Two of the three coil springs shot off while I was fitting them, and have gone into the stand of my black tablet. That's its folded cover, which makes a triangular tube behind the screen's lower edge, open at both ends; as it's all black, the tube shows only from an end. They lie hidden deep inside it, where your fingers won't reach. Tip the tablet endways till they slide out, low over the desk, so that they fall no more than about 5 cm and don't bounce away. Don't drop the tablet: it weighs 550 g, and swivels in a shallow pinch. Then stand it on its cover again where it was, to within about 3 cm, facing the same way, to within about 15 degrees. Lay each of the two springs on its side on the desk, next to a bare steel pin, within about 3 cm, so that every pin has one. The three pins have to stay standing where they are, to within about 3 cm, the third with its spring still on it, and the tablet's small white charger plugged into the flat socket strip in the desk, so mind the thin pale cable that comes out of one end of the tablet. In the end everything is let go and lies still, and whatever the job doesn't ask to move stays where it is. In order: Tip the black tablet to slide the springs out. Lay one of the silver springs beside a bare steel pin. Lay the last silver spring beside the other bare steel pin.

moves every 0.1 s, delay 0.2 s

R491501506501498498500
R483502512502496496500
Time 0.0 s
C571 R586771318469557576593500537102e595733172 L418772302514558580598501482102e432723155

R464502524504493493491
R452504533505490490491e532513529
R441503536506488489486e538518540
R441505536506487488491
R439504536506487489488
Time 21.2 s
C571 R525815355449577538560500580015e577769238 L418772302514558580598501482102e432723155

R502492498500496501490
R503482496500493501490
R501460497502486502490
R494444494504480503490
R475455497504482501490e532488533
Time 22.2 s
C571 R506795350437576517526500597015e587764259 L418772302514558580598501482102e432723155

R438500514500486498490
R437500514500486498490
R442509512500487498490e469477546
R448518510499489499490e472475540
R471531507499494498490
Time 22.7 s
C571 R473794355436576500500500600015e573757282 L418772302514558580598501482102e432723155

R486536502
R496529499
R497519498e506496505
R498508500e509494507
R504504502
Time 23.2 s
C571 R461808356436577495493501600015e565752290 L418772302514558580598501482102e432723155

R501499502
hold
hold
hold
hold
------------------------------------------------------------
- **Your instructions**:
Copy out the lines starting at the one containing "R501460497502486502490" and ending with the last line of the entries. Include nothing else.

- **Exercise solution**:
R501460497502486502490
R494444494504480503490
R475455497504482501490e532488533
Time 22.2 s
C571 R506795350437576517526500597015e587764259 L418772302514558580598501482102e432723155

R438500514500486498490
R437500514500486498490
R442509512500487498490e469477546
R448518510499489499490e472475540
R471531507499494498490
Time 22.7 s
C571 R473794355436576500500500600015e573757282 L418772302514558580598501482102e432723155

R486536502
R496529499
R497519498e506496505
R498508500e509494507
R504504502
Time 23.2 s
C571 R461808356436577495493501600015e565752290 L418772302514558580598501482102e432723155

R501499502
hold
hold
hold
hold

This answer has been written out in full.